We are catering to customer demand. They want more protection and so we are getting into protection products like term plans and health insurance. We have an online term plan that’s tailored to provide regular income so the beneficiaries don’t have to deal with lump sum. Recently, we launched a health insurance plan called Heart and Health that provides comprehensive coverage against 59 critical illnesses. Our Cancer Protect Plan is extremely simple and easy to buy digitally and it not only provides a lump sum payment on diagnosis but also gives monthly income for post-operative treatment. Even when designing traditional plans, we are looking at designs that fulfil a goal. For example, in our child plan, the policy term is 17 years minus the age of the child and this policy pays a fixed amount of money every year upon the policyholder’s death, which can be utilised to pay for tuition fee, while all benefits of the products remain as is. Persistency in these products, therefore, is upwards of 85%.

You have tied up with AU Small Finance Bank Ltd. How relevant are banks and agents for distribution given the rising popularity of online channels? Since protection plans and Ulips are sold online, are traditional plans still relevant?

Online is a great medium for awareness. Most people today research online, read reviews and engage digitally before making a purchase decision. However, about 90- 95% of the business is still sold offline. Of all the products that are sold online, a significant majority is tele-assisted, where a customer is being spoken to by a call centre agent. This is because of the nature of the product. But the digital medium is great to facilitate business and customer experience.

Online protection products are doing reasonably well and we see a similar path for health products and Ulips (unit-linked insurance plans). The common theme here is that these products are simple and easy to compare. But I also believe that traditional savings plans that are need-based and goal-oriented have a huge role to play in addressing financial needs of our customers. This has value for small savers and these customers will need advice and engagement which is why agents, banks and direct distribution will remain prominent.

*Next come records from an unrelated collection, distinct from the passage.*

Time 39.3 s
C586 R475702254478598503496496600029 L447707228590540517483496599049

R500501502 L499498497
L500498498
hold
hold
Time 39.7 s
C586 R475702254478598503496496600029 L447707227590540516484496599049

Over the course of the past few years, bancassurance has been the growth driver of insurance business. We have accelerated our efforts to reach out to like-minded partners. Bancassurance gives us significant opportunity, as the penetration of insurance even among bank customers is still low.

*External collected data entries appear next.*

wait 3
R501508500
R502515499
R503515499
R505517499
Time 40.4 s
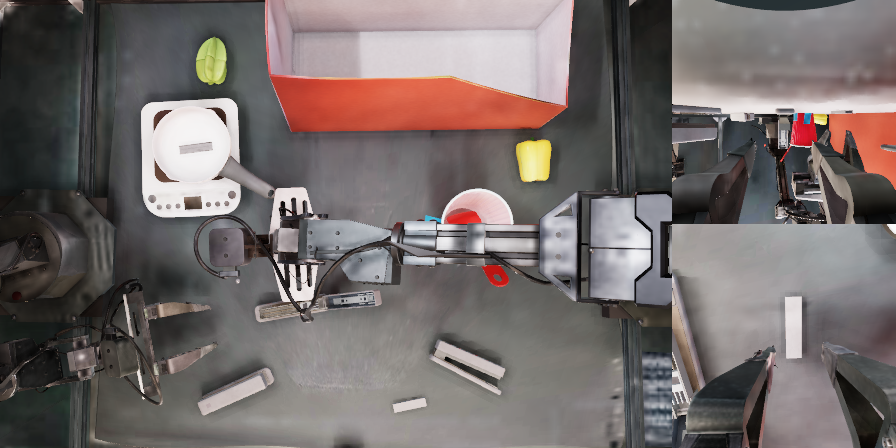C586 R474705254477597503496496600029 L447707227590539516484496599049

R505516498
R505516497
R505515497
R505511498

The product committee report suggests in-principle that surrender costs need to come down to be in line with Ulips. However, the majority of the industry wants status quo. Which side of the debate are you on?

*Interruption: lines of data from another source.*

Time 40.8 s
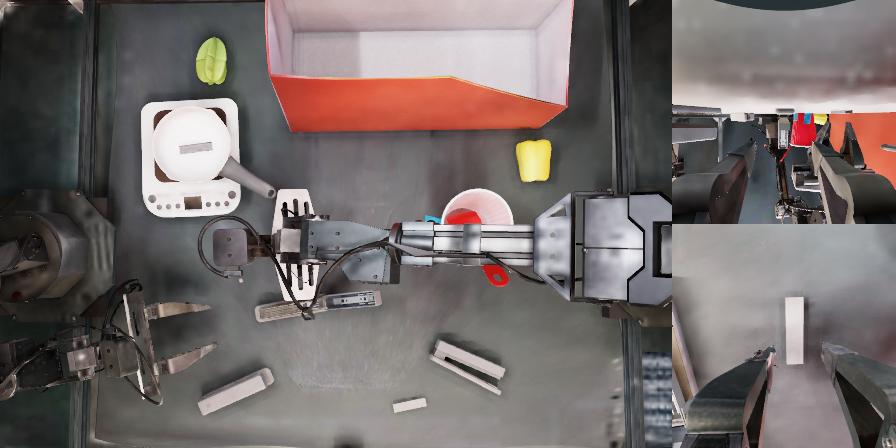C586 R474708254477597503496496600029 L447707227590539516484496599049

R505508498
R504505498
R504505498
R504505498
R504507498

Surrender charges have long been debated in the industry. To my mind, there are three parts to this. One, for customers to stay invested we have to offer simple and efficient products and good quality service. Retaining customers only on the back of surrender charges is not sustainable. Two, insurance is a long-term financial instrument and that needs to be recognized. Insurers incur expenses upfront but recover it only over time, so persistency becomes key to profitability. Three, customers get attractive tax benefits on buying and on staying invested over the long term, so if the products are simplified, bought on the basis of needs or life-stage goals, and are tax-efficient, the need to surrender should not arise. We need to find an equilibrium between these variables and as such, I am favourably inclined towards a review of the surrender charges in traditional plans.